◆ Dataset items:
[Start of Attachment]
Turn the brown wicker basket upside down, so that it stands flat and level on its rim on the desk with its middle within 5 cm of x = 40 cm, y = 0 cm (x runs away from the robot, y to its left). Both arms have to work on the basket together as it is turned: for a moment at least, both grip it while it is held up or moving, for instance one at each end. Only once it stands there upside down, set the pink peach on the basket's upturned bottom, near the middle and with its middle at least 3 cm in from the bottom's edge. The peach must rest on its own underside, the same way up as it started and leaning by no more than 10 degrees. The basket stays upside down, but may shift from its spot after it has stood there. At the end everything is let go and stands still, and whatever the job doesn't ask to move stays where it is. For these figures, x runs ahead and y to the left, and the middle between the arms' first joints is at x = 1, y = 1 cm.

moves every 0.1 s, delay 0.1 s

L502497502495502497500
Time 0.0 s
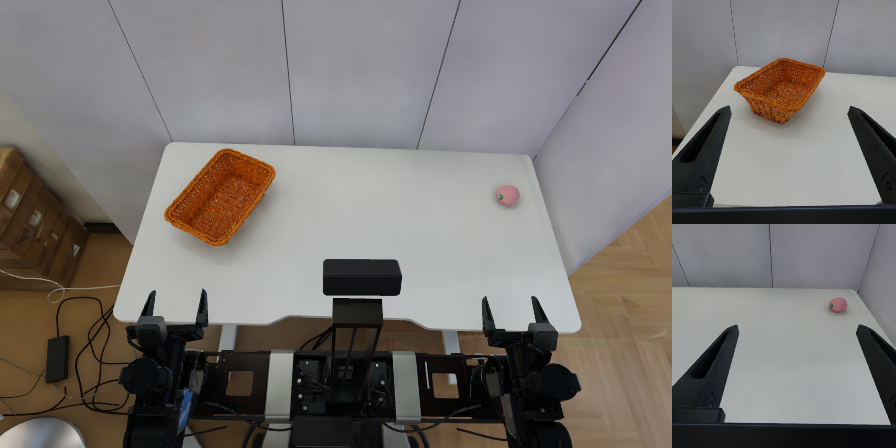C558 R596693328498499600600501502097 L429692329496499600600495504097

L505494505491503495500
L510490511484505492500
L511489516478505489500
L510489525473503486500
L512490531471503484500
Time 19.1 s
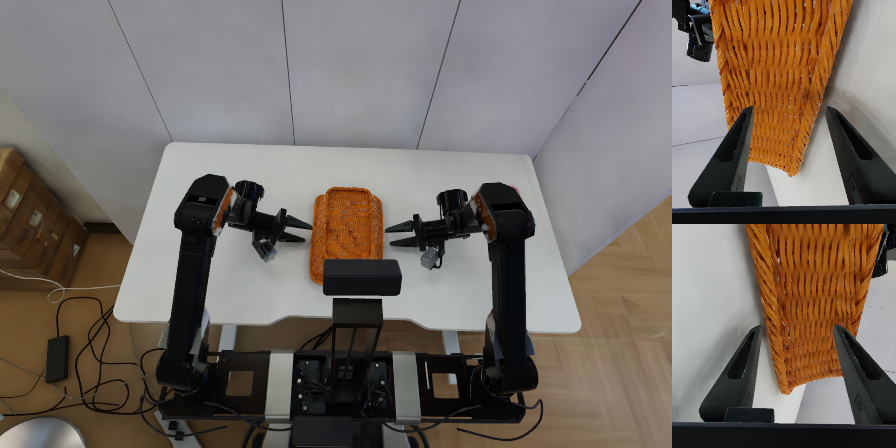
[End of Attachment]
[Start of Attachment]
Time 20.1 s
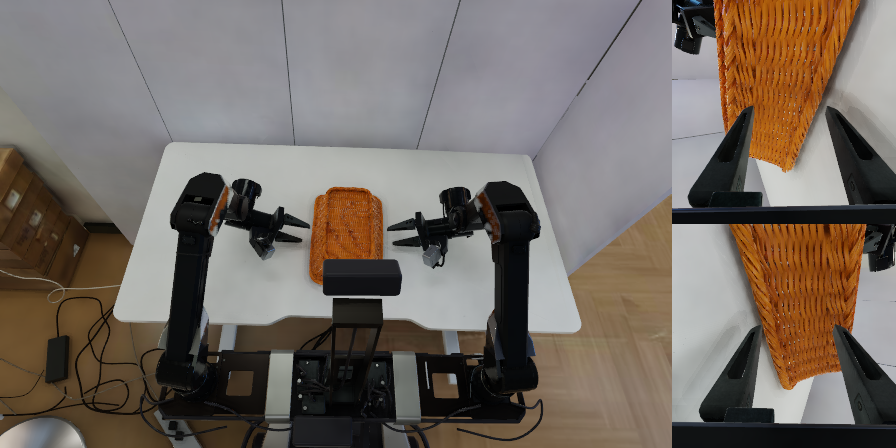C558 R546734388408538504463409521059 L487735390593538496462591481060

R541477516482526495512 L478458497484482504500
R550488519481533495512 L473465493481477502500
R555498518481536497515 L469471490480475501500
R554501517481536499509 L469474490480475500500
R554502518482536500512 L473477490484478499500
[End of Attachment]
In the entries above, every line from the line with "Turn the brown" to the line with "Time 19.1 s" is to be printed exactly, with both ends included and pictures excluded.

Turn the brown wicker basket upside down, so that it stands flat and level on its rim on the desk with its middle within 5 cm of x = 40 cm, y = 0 cm (x runs away from the robot, y to its left). Both arms have to work on the basket together as it is turned: for a moment at least, both grip it while it is held up or moving, for instance one at each end. Only once it stands there upside down, set the pink peach on the basket's upturned bottom, near the middle and with its middle at least 3 cm in from the bottom's edge. The peach must rest on its own underside, the same way up as it started and leaning by no more than 10 degrees. The basket stays upside down, but may shift from its spot after it has stood there. At the end everything is let go and stands still, and whatever the job doesn't ask to move stays where it is. For these figures, x runs ahead and y to the left, and the middle between the arms' first joints is at x = 1, y = 1 cm.

moves every 0.1 s, delay 0.1 s

L502497502495502497500
Time 0.0 s
C558 R596693328498499600600501502097 L429692329496499600600495504097

L505494505491503495500
L510490511484505492500
L511489516478505489500
L510489525473503486500
L512490531471503484500
Time 19.1 s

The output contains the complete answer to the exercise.